Bayesian Pseudo Posterior Mechanism for Differentially Private Machine Learning
This addresses privacy protection in machine learning for applications like official statistics, offering improved performance on imbalanced data, though it is incremental as it builds on existing DP methods.
The paper tackles the challenge of differential privacy (DP) mechanisms struggling with real-world distributions like imbalanced datasets by proposing SWAG-PPM, a scalable DP mechanism for deep learning that uses a pseudo posterior distribution to downweight records by disclosure risk, resulting in modest utility degradation and outperforming DP-SGD on a workplace injury text classification task.

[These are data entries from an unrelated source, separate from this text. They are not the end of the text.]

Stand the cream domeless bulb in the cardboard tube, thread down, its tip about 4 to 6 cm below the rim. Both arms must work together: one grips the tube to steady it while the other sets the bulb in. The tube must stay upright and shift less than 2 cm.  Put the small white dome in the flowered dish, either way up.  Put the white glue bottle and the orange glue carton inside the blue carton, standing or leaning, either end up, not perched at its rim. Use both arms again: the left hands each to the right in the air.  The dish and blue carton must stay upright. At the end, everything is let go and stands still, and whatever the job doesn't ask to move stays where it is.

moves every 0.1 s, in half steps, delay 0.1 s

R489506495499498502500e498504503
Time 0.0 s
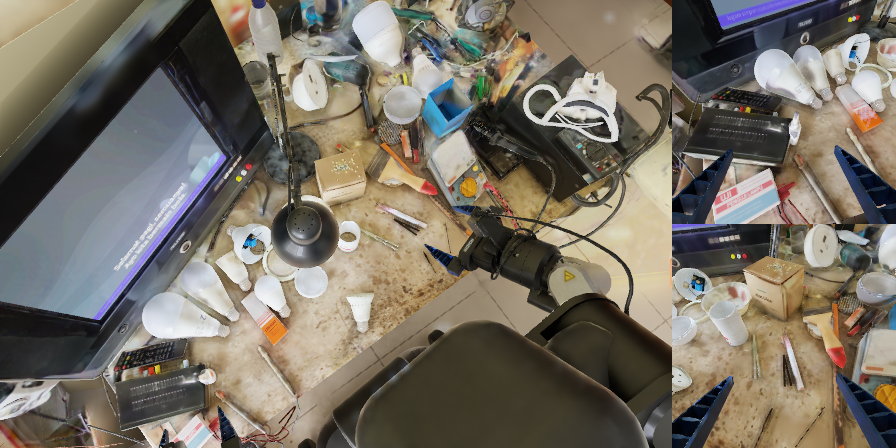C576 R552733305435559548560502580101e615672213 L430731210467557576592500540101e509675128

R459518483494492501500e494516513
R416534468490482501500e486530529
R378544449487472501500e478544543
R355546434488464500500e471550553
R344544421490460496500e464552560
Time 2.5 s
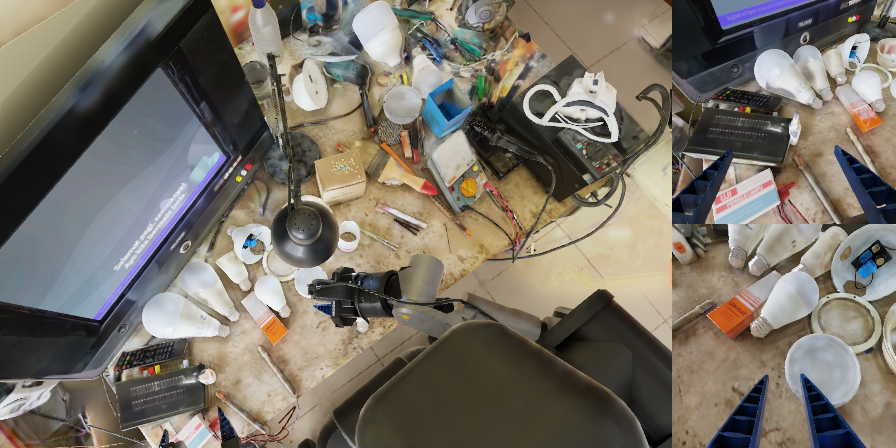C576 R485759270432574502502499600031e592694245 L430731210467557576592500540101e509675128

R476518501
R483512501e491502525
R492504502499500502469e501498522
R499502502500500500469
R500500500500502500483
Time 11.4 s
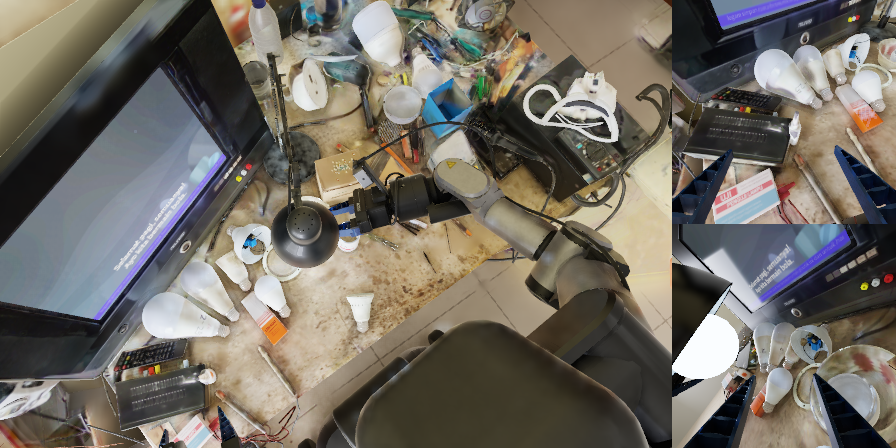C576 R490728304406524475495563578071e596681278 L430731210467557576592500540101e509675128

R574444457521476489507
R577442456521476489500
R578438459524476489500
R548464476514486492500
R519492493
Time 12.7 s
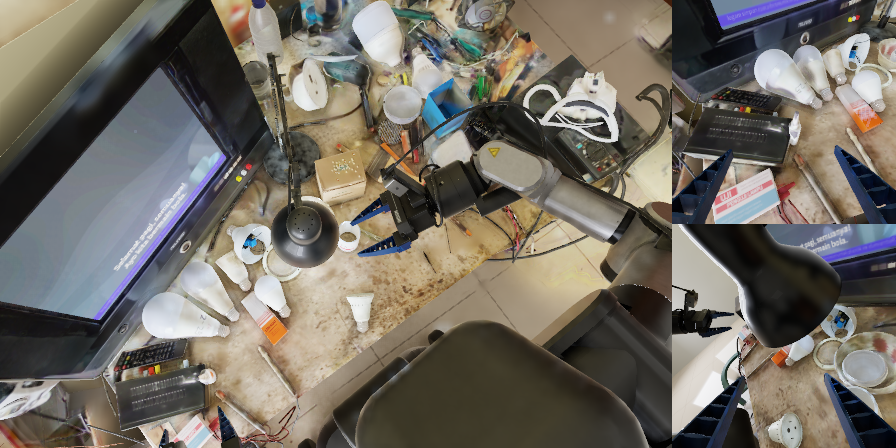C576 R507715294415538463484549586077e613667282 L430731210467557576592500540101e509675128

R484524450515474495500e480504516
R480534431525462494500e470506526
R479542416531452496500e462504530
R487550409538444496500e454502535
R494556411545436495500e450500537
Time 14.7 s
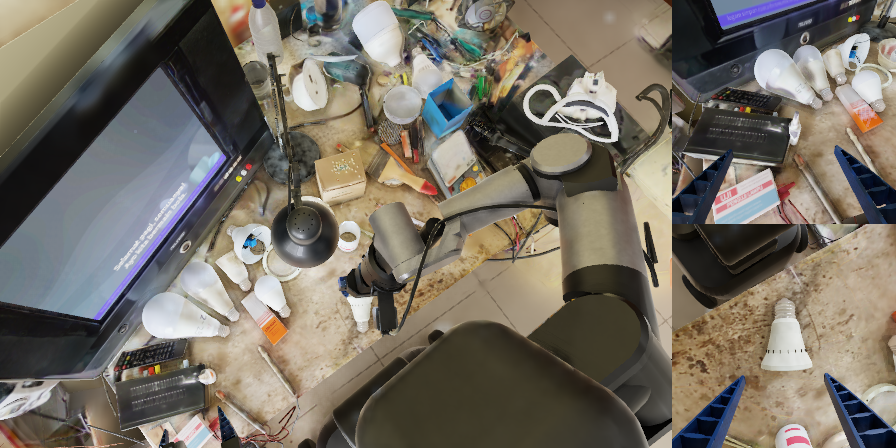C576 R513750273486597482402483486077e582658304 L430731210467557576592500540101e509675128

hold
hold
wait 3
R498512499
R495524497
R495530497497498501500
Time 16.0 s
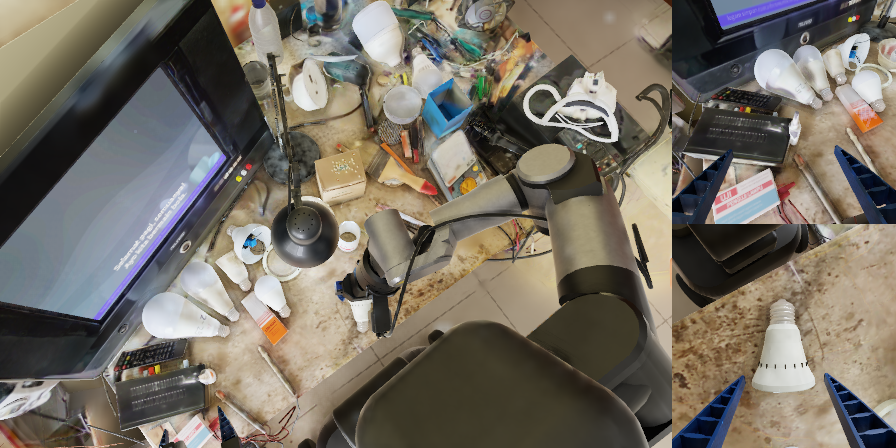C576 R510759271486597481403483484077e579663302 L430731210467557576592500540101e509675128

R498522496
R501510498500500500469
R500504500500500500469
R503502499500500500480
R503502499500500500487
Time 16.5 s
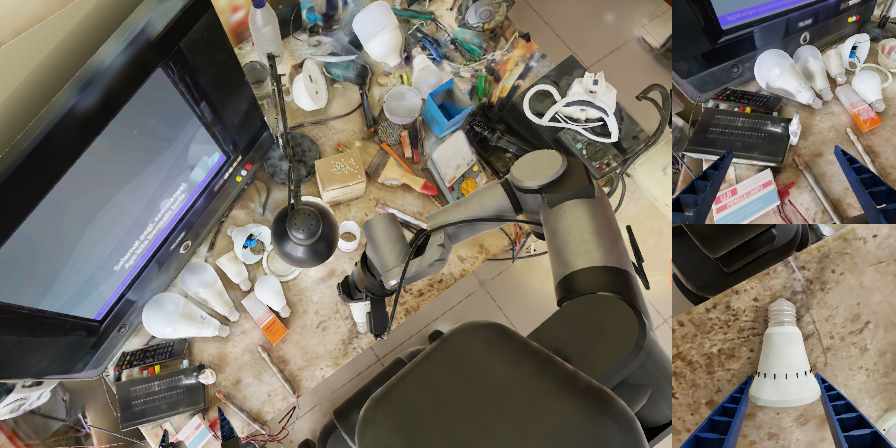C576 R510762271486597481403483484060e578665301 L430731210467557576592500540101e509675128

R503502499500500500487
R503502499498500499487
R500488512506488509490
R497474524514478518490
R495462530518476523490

Differential privacy (DP) is becoming increasingly important for deployed machine learning applications because it provides strong guarantees for protecting the privacy of individuals whose data is used to train models. However, DP mechanisms commonly used in machine learning tend to struggle on many real world distributions, including highly imbalanced or small labeled training sets. In this work, we propose a new scalable DP mechanism for deep learning models, SWAG-PPM, by using a pseudo posterior distribution that downweights by-record likelihood contributions proportionally to their disclosure risks as the randomized mechanism. As a motivating example from official statistics, we demonstrate SWAG-PPM on a workplace injury text classification task using a highly imbalanced public dataset published by the U.S. Occupational Safety and Health Administration (OSHA). We find that SWAG-PPM exhibits only modest utility degradation against a non-private comparator while greatly outperforming the industry standard DP-SGD for a similar privacy budget.